Carte de voeux de Survival


Dans notre série, je partage avec vous quelques belles cartes de voeux que j'ai reçues pour 2008, voici la carte de Survival, une association qui :

 aide les peuples indigènes à défendre leur vie, protéger leurs terres et déterminer leur propre avenir.

Je vous ai déjà parlé de Survival et de leurs actions
en faveur des Bushmen du Kalahari, et de leur avenir toujours incertain, mais là, sur la carte intitulée "Bonne année 2008 !", ce sont des Inuits, au Groenland, et ils se livrent à quelques exercices de détente avant de reprendre la route ! Et Dieu sait que la route va être longue jusqu'à 2009 ! Alors longue vie aux Inuits et au respect de leur culture !
Crédit photo :B & C Alexander 

  

mardi 4 décembre 2007

Bushmen du Kalahari : à quand le vrai retour ?

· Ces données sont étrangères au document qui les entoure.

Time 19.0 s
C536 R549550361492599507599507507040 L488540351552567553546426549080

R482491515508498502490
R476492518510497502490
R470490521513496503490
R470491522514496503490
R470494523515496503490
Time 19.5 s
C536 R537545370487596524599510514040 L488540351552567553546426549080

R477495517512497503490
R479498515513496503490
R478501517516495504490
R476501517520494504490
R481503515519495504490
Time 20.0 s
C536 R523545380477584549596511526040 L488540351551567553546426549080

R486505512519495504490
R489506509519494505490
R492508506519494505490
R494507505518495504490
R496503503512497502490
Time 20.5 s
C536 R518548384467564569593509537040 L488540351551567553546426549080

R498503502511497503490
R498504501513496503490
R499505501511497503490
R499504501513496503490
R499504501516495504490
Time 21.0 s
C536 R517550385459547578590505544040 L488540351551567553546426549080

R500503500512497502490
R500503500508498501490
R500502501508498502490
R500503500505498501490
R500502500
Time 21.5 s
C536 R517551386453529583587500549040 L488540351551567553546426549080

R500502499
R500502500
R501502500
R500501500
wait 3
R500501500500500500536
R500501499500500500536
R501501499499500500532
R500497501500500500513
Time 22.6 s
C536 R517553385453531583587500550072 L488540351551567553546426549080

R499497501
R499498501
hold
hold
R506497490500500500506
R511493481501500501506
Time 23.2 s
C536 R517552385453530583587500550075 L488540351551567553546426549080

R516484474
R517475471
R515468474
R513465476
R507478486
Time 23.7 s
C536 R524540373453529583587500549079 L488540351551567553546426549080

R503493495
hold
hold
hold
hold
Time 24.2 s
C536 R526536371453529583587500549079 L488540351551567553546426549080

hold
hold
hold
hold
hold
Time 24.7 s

Le 26 janvier 2007, sur mon ancien blog "Ekologik" voici la note que j'avais rédigée.
"La panne est réparée. Donc, c’est reparti, avec une photo et surtout... une victoire historique ! C’est quoi ? C’est qui ? C’est l’immense joie des Bushmen du Kalahari apprenant qu’ils ont gagné leur procès contre le gouvernement du Botswana.
Le 13 décembre 2006, la Haute Cour de ce pays a en effet décidé que l’expulsion des Bushmen par le gouvernement était illégale et qu’ils avaient le droit de vivre sur leurs terres, dans la Réserve naturelle du Kalahari, en exerçant librement leur droit d’y chasser et pratiquer la cueillette... comme le faisaient leurs ancêtres, il y a 20 000 ans de cela.
Donc, aux dernières nouvelles fournies par l’organisation Survival* (qui les a soutenus moralement et financièrement depuis le début !), en ce mois de janvier 2007, une quarantaine de Bushmen (sur les 1000 vivant survivant dans les camps de relocalisation sont retournés sur leur territoire, certains avec des  permis temporaires, et le tout malgré une lourde présence policière, note Survival.
Les Bushmen ont gagné leur retour, alors c’est quoi le problème ? Le problème, c’est l’écotourisme de luxe‚ et les diamants !
Les terres des Bushmen se trouvent dans la CKGR (Central Kalahari Game Reserve, traduisez : Réserve de gibier du Kalahari central). La richesse de la faune et l’immense (52 000 km2) beauté des paysages font que le Botswana est une destination de plus en plus prisée pour son écotourisme de luxe avec hôtel 4 étoiles au milieu du désert. Et puis, il y les immenses gisements de diamants qui suscitent des convoitises. Eh oui, la CKGR est située au coeur du plus important gisement de diamants au monde."
Voilà, c'était la note rédigée il y a un an... 
HELAS... un an après leur victoire judiciaire, les Bushmen ne sont pas vraiment rentrés chez eux !
Selon Survival "Le 13 décembre marquera le premier anniversaire de la victoire judiciaire des Bushmen du Kalahari devant la Haute Cour du Botswana. Le gouvernement botswanais n’a cependant toujours pas appliqué le jugement et la plupart des Bushmen croupissent encore dans les camps de relocalisation. 
Depuis le jugement de la Haute Cour, le gouvernement a donné son accord à un projet – estimé à  2,2 milliards de dollars – d’une gigantesque mine de diamants sur le territoire ancestral des Bushmen.
 Stephen Corry, directeur de Survival International, a déclaré le 3 décembre 2007 : « Ce que semble exprimer le gouvernement botswanais par son attitude est que les Bushmen ont le droit de manger et de boire dans les camps gouvernementaux mais pas sur leur territoire ancestral, ce qui équivaut à les condamner à mort. »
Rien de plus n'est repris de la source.